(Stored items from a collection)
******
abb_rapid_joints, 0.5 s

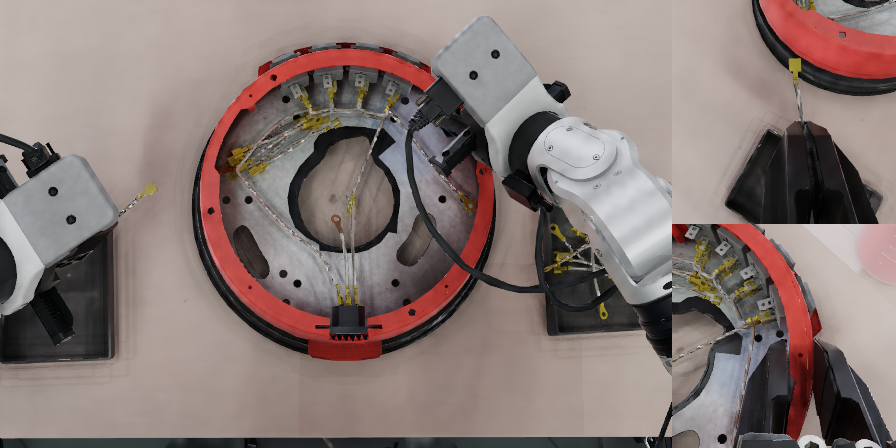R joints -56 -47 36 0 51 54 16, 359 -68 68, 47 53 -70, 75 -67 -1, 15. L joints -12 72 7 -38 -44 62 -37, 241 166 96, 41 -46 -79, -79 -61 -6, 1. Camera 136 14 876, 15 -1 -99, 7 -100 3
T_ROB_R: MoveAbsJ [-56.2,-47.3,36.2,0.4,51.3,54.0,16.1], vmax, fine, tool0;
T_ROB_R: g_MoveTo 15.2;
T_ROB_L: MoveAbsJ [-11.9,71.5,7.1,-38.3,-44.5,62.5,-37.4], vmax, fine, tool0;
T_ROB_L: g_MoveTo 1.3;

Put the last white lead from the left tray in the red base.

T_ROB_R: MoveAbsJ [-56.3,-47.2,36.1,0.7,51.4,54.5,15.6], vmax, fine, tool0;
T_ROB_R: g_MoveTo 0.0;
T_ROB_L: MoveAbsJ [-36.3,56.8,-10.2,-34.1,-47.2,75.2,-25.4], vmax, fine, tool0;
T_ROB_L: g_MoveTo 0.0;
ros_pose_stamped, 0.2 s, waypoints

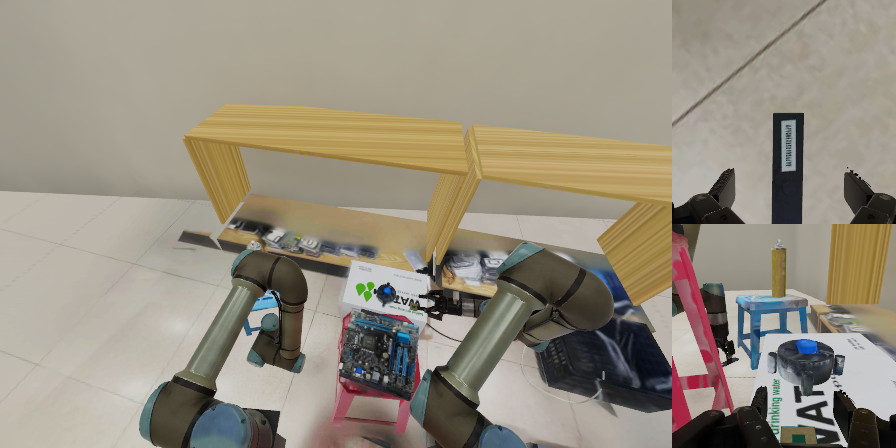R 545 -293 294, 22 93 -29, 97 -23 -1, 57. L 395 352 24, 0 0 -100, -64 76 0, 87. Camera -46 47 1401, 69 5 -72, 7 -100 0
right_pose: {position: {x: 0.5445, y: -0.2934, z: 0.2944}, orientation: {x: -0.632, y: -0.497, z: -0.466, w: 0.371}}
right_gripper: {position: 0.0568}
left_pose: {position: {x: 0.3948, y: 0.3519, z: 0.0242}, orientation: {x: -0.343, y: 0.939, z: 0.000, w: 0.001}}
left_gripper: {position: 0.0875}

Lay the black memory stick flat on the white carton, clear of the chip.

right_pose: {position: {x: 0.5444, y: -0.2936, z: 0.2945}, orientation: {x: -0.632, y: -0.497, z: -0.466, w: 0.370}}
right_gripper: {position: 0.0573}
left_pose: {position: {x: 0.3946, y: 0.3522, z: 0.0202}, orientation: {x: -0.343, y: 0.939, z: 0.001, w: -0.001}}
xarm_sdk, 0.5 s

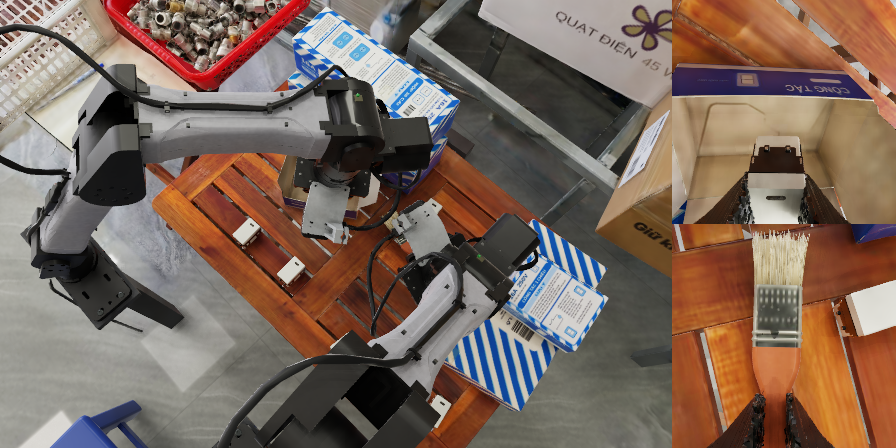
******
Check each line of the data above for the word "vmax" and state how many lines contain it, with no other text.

4